Heart imaging software differs in performance
Coronary artery disease is the leading cause of death in the US. Early and accurate detection and monitoring are important to help reduce risk. Cardiac single-photon-emission computed tomography (SPECT) is one of the most commonly used detection methods because it can image the regional blood flow and function of the heart muscle at rest and under stress. Because visual interpretation of SPECT images is subjective, time-consuming and dependent upon the observer’s expertise, automated software packages have been created to provide more consistent, efficient and accurate results.
Dr. Mathews B. Fish from Sacred Heart Medical Center in Eugene, Ore., and colleagues at Cedars-Sinai Medical Center in Los Angeles and at the University of Oregon in Eugene discovered that these software packages are not consistent with one another and that they provide very different results, which can make comparing images over time in the same patient difficult.
As reported in the January/February 2008 issue of the Journal of Nuclear Cardiology, the researchers tested 328 patients who had been referred for rest/stress cardiac SPECT imaging for coronary artery disease. Of these, 188 patients with a high risk for heart disease underwent coronary angiography after SPECT imaging. The other 140 patients were considered “low likelihood” for heart disease (less than a 5 percent chance) and did not undergo angiography.

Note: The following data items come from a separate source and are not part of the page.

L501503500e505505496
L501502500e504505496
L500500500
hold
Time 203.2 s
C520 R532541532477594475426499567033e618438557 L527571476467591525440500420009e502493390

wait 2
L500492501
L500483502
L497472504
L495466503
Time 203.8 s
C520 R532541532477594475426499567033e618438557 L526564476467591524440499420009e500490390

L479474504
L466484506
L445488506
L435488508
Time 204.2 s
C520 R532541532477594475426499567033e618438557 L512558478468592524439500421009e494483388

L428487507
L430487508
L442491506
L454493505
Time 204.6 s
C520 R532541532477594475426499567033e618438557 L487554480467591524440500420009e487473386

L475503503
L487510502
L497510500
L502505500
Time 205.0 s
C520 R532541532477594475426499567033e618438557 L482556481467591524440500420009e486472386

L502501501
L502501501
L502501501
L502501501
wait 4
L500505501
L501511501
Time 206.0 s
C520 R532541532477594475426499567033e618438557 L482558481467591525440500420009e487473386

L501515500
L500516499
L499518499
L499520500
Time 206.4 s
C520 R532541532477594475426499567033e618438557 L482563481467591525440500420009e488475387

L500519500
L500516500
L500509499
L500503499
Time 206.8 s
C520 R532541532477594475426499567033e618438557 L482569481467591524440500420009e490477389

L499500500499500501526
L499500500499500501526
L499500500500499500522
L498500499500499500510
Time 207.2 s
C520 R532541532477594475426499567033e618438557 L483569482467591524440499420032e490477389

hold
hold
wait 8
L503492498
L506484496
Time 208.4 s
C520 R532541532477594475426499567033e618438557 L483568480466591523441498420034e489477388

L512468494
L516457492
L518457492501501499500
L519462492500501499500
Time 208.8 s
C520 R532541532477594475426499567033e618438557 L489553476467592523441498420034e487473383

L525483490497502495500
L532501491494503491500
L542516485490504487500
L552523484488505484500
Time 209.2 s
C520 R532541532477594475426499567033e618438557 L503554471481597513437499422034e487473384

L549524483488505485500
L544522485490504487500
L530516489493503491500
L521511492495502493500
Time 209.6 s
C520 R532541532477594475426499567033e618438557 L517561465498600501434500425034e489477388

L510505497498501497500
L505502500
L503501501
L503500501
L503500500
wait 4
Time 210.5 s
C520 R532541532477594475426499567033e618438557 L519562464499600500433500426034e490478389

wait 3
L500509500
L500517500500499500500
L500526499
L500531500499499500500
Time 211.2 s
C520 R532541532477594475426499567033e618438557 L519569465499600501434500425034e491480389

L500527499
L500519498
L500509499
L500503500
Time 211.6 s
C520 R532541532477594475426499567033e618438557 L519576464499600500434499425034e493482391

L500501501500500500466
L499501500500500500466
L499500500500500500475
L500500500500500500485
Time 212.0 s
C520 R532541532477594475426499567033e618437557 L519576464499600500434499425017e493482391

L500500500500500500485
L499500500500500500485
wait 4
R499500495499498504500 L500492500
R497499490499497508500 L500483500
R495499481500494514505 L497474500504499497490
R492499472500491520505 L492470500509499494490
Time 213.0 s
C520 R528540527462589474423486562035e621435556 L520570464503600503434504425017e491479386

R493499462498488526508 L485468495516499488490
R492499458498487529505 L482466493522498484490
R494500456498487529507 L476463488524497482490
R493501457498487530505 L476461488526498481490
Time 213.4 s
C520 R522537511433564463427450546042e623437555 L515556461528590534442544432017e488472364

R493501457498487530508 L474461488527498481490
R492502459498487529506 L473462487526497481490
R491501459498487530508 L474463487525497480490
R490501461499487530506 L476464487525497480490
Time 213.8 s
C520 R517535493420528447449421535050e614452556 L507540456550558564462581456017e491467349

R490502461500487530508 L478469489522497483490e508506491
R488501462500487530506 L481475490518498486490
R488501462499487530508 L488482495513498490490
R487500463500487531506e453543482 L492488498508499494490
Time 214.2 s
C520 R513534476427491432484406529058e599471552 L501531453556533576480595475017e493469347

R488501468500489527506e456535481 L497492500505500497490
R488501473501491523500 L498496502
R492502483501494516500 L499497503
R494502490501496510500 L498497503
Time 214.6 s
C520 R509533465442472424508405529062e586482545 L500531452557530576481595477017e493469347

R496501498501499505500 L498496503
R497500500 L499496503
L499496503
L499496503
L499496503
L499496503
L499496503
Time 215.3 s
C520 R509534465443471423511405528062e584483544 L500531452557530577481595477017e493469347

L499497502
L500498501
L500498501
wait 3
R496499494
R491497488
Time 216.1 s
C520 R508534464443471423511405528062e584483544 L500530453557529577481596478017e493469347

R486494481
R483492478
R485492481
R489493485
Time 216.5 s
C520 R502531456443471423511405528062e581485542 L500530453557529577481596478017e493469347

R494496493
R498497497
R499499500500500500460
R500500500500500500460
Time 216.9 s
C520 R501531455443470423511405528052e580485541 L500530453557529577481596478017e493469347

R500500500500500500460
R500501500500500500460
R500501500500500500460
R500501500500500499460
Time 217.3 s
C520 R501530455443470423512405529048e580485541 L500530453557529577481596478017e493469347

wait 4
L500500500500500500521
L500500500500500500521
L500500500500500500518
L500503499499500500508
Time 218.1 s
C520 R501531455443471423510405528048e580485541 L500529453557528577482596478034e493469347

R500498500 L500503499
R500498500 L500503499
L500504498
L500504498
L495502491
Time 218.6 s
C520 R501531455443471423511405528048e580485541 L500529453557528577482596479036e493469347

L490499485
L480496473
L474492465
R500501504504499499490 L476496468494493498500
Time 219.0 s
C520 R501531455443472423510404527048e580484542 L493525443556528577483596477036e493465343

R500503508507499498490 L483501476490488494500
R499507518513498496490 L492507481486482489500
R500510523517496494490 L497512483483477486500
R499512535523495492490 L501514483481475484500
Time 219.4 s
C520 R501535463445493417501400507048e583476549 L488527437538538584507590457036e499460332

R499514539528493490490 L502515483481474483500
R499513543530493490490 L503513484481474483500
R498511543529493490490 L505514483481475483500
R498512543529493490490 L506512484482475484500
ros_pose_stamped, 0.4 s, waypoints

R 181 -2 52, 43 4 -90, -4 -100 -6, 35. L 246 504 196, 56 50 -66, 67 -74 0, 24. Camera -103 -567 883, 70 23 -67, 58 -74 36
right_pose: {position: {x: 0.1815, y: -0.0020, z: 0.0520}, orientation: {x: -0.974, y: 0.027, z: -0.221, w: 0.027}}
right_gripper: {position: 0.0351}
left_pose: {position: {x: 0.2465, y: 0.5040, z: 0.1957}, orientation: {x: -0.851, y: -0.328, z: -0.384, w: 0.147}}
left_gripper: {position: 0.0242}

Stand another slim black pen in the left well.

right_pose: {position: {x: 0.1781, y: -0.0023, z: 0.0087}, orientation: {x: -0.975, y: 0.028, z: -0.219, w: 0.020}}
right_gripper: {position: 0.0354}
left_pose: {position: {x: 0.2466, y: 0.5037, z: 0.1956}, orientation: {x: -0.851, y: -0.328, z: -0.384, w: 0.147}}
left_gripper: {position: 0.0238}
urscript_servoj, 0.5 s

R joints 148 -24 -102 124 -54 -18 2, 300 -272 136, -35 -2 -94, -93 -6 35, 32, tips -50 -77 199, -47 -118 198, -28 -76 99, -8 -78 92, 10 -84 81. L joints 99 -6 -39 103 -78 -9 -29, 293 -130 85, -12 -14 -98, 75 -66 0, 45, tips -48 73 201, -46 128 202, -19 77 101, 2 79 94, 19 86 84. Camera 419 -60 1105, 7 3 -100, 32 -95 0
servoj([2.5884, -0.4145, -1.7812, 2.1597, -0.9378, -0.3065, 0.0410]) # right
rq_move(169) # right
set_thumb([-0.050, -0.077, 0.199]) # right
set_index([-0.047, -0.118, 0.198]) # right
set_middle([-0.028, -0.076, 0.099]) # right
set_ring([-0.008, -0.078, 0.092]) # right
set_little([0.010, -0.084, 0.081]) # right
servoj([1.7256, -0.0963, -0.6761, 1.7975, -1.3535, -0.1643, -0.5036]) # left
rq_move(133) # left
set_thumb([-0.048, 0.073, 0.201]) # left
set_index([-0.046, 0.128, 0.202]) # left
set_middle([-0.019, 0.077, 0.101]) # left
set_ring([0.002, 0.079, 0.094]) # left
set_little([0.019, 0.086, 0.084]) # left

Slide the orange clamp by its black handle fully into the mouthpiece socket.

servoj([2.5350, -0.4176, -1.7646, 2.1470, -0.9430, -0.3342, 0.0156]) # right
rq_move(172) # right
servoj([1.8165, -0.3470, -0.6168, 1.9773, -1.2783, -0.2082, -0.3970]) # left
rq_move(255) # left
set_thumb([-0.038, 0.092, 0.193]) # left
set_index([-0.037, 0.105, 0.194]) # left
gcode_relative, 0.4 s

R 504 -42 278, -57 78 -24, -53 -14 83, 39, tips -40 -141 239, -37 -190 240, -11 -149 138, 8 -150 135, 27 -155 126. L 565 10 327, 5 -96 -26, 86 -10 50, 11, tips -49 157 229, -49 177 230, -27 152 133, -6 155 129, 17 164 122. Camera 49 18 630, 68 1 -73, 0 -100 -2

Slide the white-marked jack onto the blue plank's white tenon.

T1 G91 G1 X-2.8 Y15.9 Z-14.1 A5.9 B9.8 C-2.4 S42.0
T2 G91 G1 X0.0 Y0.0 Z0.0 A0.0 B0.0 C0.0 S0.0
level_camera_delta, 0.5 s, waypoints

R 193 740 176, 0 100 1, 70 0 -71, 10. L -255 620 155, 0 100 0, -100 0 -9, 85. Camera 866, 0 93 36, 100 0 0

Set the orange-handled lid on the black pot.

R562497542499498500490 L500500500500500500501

Patients were imaged with SPECT dual-detector scintillation cameras from Philips Medical Systems of Bothell, Wash., both at rest and during treadmill testing or low-level exercise. Quantitative analysis was performed with three popular cardiac software tools: 4D-MSPECT from the University of Michigan Medical Center in Ann Arbor, Emory Cardiac Toolbox from Emory University Medical Center in Atlanta and AutoQuant from Cedars-Sinai Medical Center.
The researchers discovered significant differences in normalcy, sensitivity, specificity and accuracy among the three software packages. Normalcy was higher for the Cedars software (91 percent) and 4D-MSPECT (94 percent) versus the Emory software (77 percent). Sensitivity was higher for the Cedars software (87 percent) versus 4D-MSPECT (80 percent). Specificity was higher for Cedars (71 percent) versus Emory (49 percent). And the accuracy was higher for the Cedars software versus both the 4D-MSPECT and Emory software tools. Correlation between the Emory software and the 4D-MSPECT was 0.68, and it was 0.84 between the Cedars software and the 4D-MSPECT.
Based on these differences, the researchers believe that clinicians should consider using the same software for the quantification of coronary artery problems when comparing images over time in the same patient.